Mother Marrow told him that Wren’s magic was turned inside out. A power meant to be used for creation, warped until all it could do was destroy, annihilate, and unmake. Twisted on itself, a snake eating its own tail. But perhaps taking apart the storm and being struck twice by lightning was more than even her magic could devour. Maybe some of it spilled over.

Though she set all her matches alight and burned up with them, maybe something new could emerge from the ashes.

How many girls like Wren can there be, made from sticks and imbued with a cursed heart? She’s made of magic, more than any of them.

“What will wake her?” he demands.

“That I do not know,” Bogdana says, not meeting his eyes.

Jude raises both brows. “Helpful.”

Oak remembers the story Oriana told him long ago about his mother. Once upon a time, there was a woman who was so beautiful that none could resist her. When she spoke, it seemed that the hearts of those who listened beat for her alone.

But how could he persuade someone who might not even be able to hear him?

“Wren,” Oak says, letting the burr come into his voice. “Open your eyes. Please.”

Nothing happens. Oak tries again, letting loose the full force of his honey-tongued charm. The nearby Folk watch him with a new, strange intensity. The air seems to ripple with power. Bex sucks in a breath, leaning toward him.

“Come back to me,” he says.

But Wren is silent and still.

Oak lets go of his power, cursing himself. He glances up helplessly at Jude, who looks back at him and shakes her head. “I’m sorry.” It is a very human thing for her to say.

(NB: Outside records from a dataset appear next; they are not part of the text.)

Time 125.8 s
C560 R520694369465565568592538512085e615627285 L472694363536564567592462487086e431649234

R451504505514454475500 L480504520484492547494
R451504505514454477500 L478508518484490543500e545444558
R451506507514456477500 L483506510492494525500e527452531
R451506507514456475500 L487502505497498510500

He lets his head fall forward until his forehead is touching Wren’s.

Gathering her in his arms, he studies the hollowness of her cheeks and the thinness of her skin. Presses a finger to the edge of her mouth.

Oak thought his magic was just finding what people wanted to hear and saying it in the way they wanted, but since he’s let himself really use the power, he discovered that he can use it to find truth. And for once, he needs to tell her the truth. “I thought love was a fascination, or a desire to be around someone, or wanting to make them happy. I believed it just happened, like a slap to the face, and left the way the sting from such a blow fades. That’s why it was easy for me to believe it could be false or manipulated or influenced by magic.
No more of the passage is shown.